The problem is, how do I implement operator+ so that I can do this:

Code:
void main()
{
   String obj1, obj2("Hello"), obj3(" World");
   obj1 = obj2 + obj3;
   cout << obj1; // Should be "Hello World"
   cout << obj2; // Should be "Hello"
   cout << obj3; // Should be " World"
}

Without modifying obj2 or obj3?

Things you can assume:
- setString dynamically allocates memory for string passed through the constructor, ie pStr = new char blah blah
- ostream overloaded for stream extraction with String objects.

Please help me out.
Thanks in advance.
 
Well since you pass the operator const String & I'd assume you cant modify them as of today...

Code:
// Note: Not returning a ref, but a new object.
String operator+( const String & other)
{
  std::string s = std::string(pStr)+std::string(other.pStr);

  return String(s.c_str());
}

/Per
[sub]
&quot;It was a work of art, flawless, sublime. A triumph equaled only by its monumental failure.&quot;[/sub]
 
Some addition: don't declare your assignment op return value (ref to this) as const. You modify it by assignment - what for const now?..
 
Is it ok for me to do this:
Code:
String operator+( const String & other)
{
  length = this->length + other.length;
  const char* s = this->(pStr-1) + other.pStr;
  setString(s);
  return *this;
}

KG

01001011 01000111
 
oh no I can't do that because 'this' refers to the String object left of the operator doesn't it?
I'm sorry, I'm not in front of a compiler right now thats why I posted the above before giving it a try first. I've been thinking about it all day and this forum is the only thing I can access to maybe share my thoughts with.
How about:
Code:
String operator+( const String & other)
{
  const char* s = this->(pStr-1) + other.pStr;
  String concatStr(s);  
  return concatStr;
}

KG

01001011 01000111
 
Code:
const char* s = this->(pStr-1) + other.pStr;
This is not string concatenation! It is some odd addition of pointers. Use strcat to concat. strings.

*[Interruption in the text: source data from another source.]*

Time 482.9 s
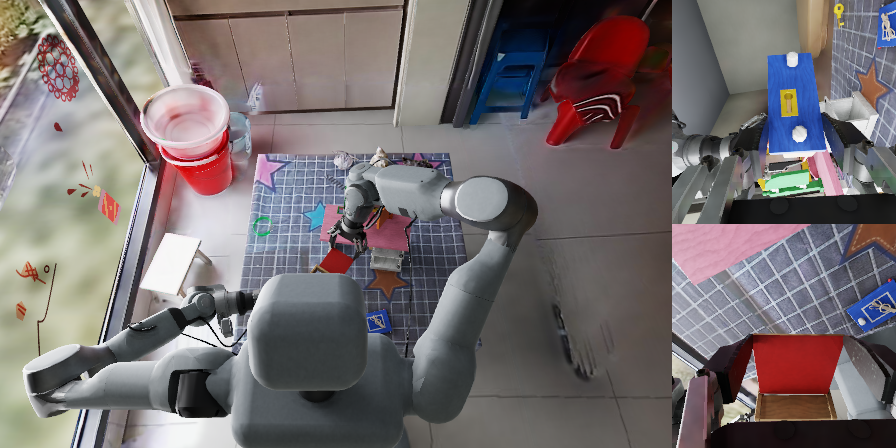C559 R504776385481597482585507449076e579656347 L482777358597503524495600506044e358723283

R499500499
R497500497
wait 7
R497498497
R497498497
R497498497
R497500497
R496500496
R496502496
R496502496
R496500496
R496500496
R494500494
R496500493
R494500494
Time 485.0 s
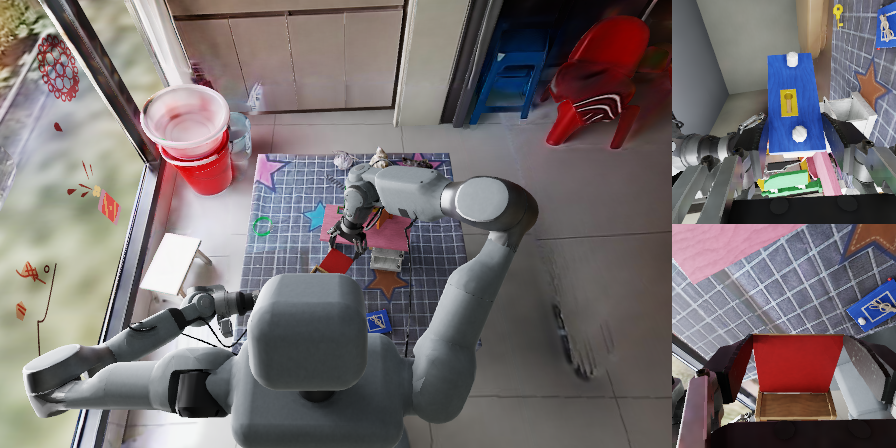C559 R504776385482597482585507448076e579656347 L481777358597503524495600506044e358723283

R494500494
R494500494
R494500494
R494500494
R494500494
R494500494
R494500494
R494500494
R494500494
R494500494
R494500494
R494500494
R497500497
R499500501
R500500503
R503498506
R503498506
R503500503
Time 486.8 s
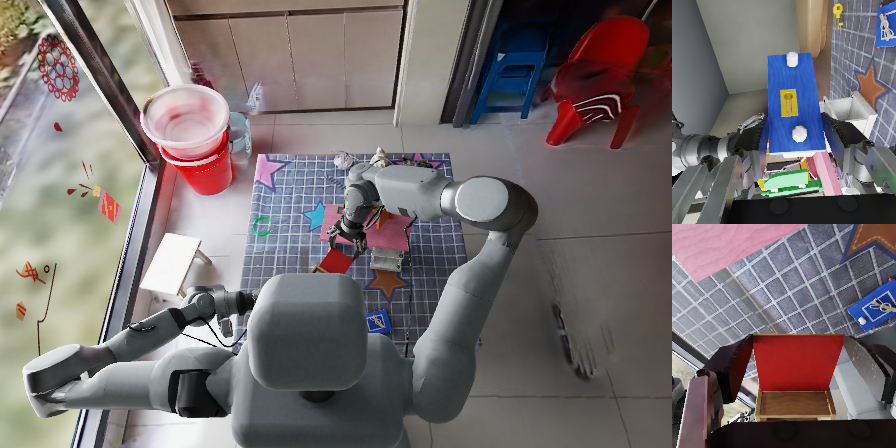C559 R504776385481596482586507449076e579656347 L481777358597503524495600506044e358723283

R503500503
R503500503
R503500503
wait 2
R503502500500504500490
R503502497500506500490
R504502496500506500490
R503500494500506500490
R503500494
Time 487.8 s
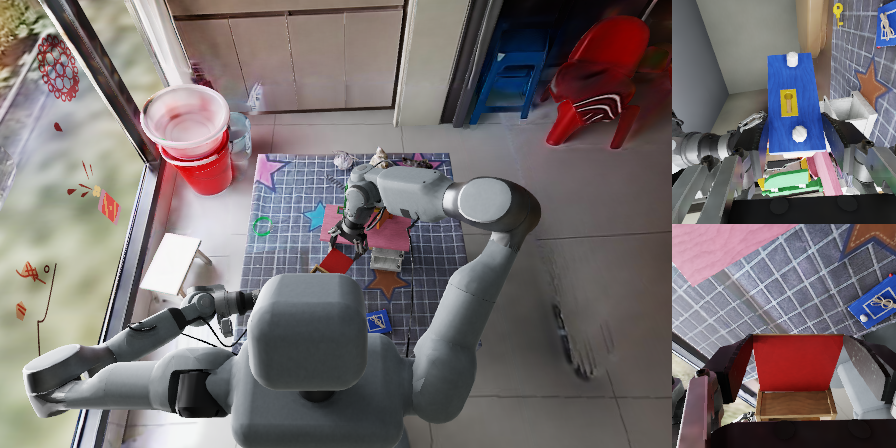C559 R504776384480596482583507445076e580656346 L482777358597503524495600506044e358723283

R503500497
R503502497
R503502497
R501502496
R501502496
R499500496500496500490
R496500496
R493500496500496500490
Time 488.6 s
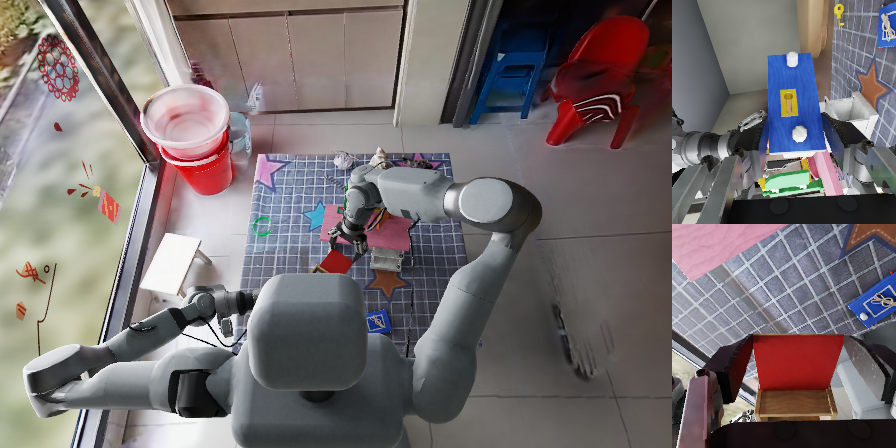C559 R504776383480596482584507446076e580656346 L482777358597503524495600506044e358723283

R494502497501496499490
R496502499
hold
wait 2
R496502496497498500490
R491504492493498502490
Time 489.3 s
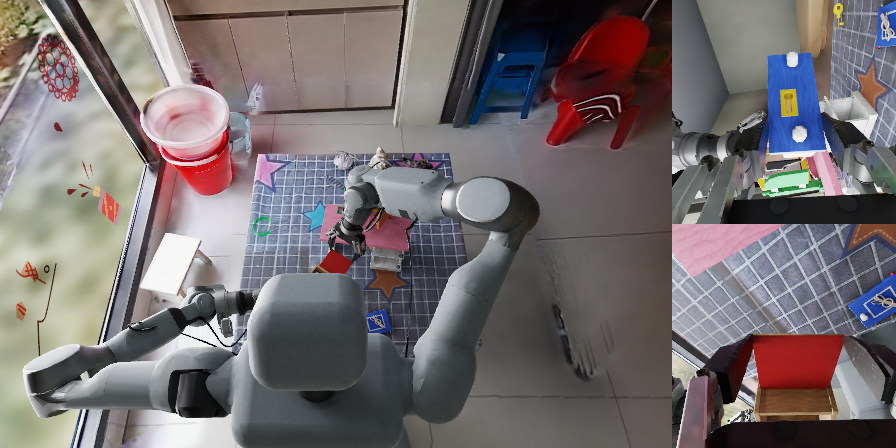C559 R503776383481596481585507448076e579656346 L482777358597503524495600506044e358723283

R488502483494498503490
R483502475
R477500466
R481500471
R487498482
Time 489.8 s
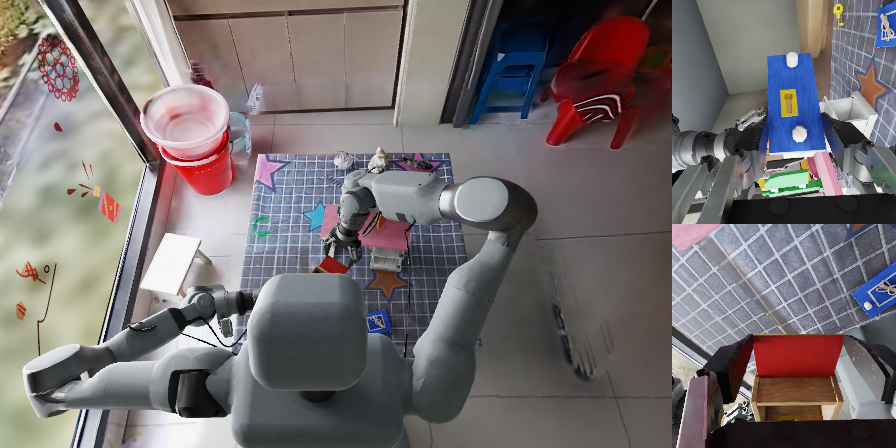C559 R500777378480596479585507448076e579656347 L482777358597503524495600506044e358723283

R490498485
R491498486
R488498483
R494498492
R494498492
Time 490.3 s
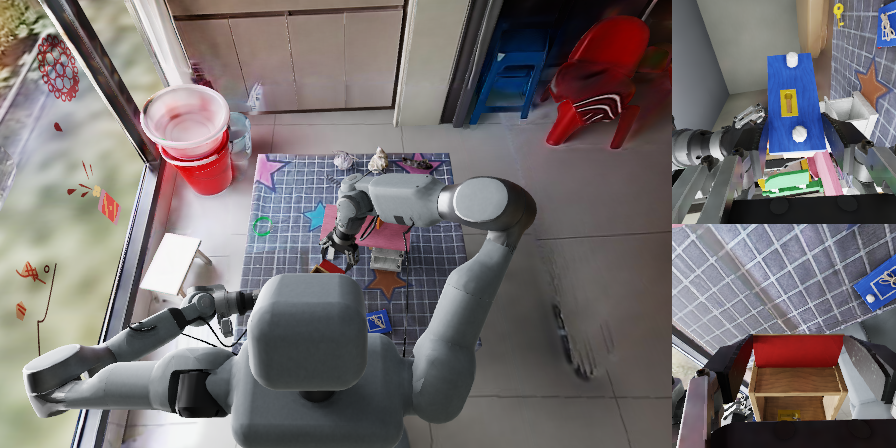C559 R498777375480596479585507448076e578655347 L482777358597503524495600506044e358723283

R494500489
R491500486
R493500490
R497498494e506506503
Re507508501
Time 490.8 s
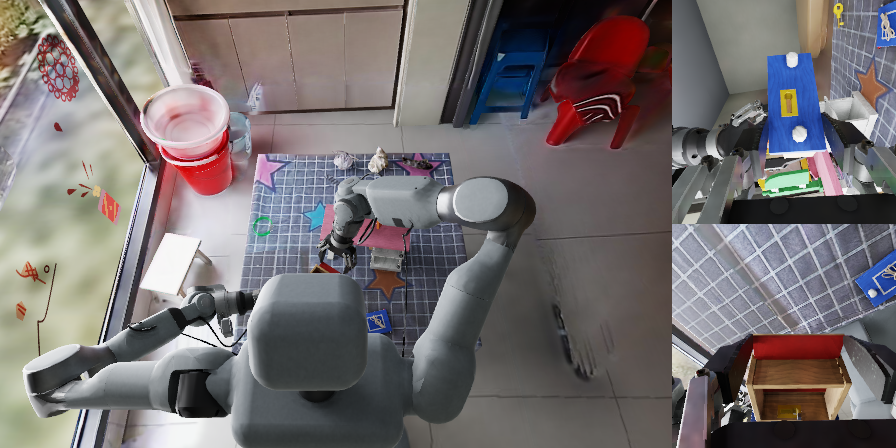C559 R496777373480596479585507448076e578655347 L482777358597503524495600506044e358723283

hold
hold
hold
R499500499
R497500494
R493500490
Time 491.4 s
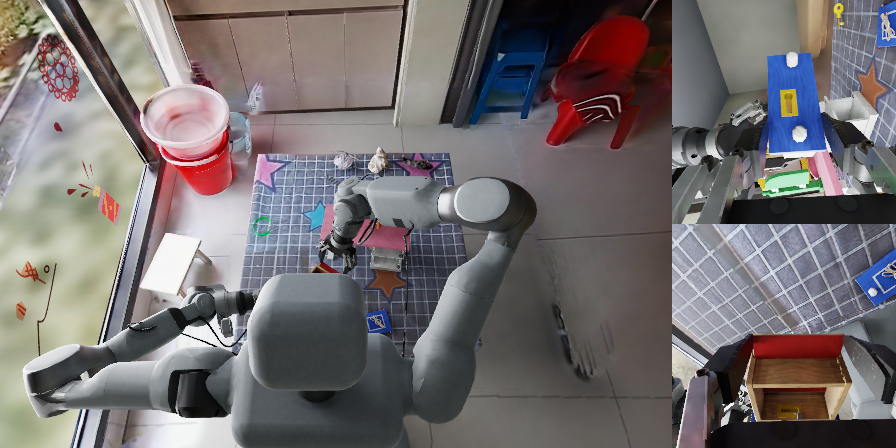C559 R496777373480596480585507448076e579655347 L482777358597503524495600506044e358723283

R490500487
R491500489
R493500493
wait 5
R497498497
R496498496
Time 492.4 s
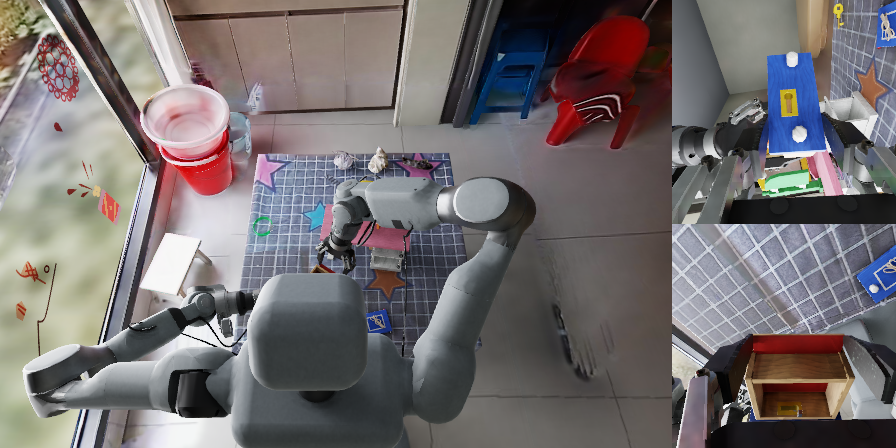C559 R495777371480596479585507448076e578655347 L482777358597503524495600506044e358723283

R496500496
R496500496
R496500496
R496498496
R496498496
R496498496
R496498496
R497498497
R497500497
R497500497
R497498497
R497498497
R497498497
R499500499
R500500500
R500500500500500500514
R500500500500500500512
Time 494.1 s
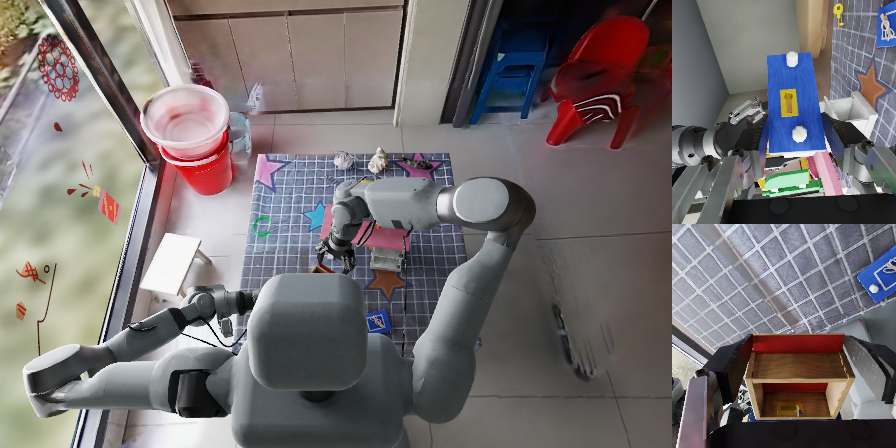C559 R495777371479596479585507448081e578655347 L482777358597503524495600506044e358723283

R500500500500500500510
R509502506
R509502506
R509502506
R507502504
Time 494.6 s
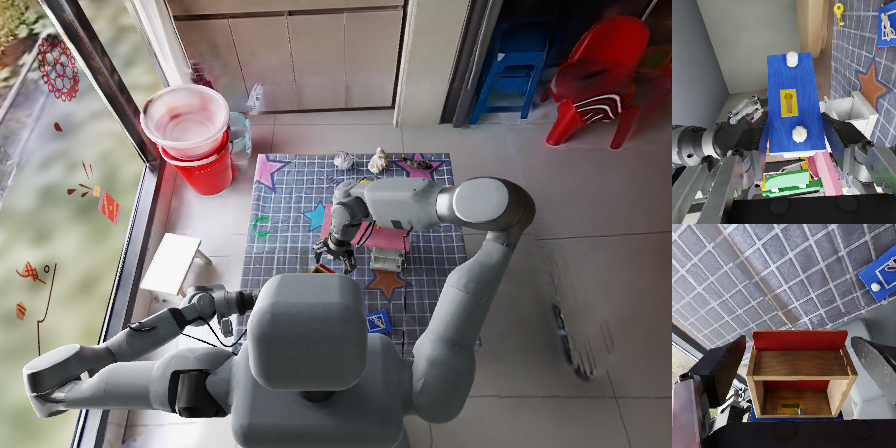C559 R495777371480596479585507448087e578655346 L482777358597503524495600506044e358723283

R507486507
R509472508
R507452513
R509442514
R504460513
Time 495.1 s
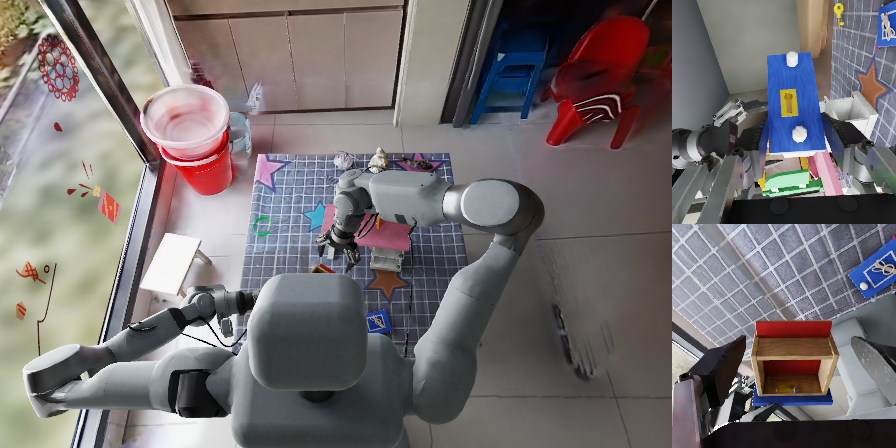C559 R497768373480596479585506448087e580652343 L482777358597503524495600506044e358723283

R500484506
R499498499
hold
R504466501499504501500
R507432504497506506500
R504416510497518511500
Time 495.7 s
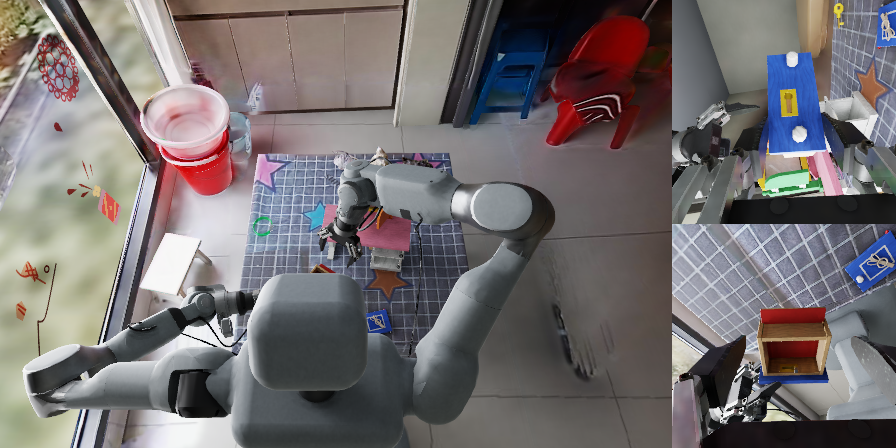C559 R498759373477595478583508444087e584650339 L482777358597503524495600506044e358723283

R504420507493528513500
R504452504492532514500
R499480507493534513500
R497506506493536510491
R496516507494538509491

Assuming you have some utility method to given a length allocate the pStr:
Code:
String operator+( const String & other)
{
  String result;
  result.allocate(length+other.length); // Alloc enough for 'this'+other
  strcpy(result.pStr, pStr); // result='this'
  strcat(result.pStr, other.pStr); // result+=other
  return result;
}

/Per
[sub]
&quot;It was a work of art, flawless, sublime. A triumph equaled only by its monumental failure.&quot;[/sub]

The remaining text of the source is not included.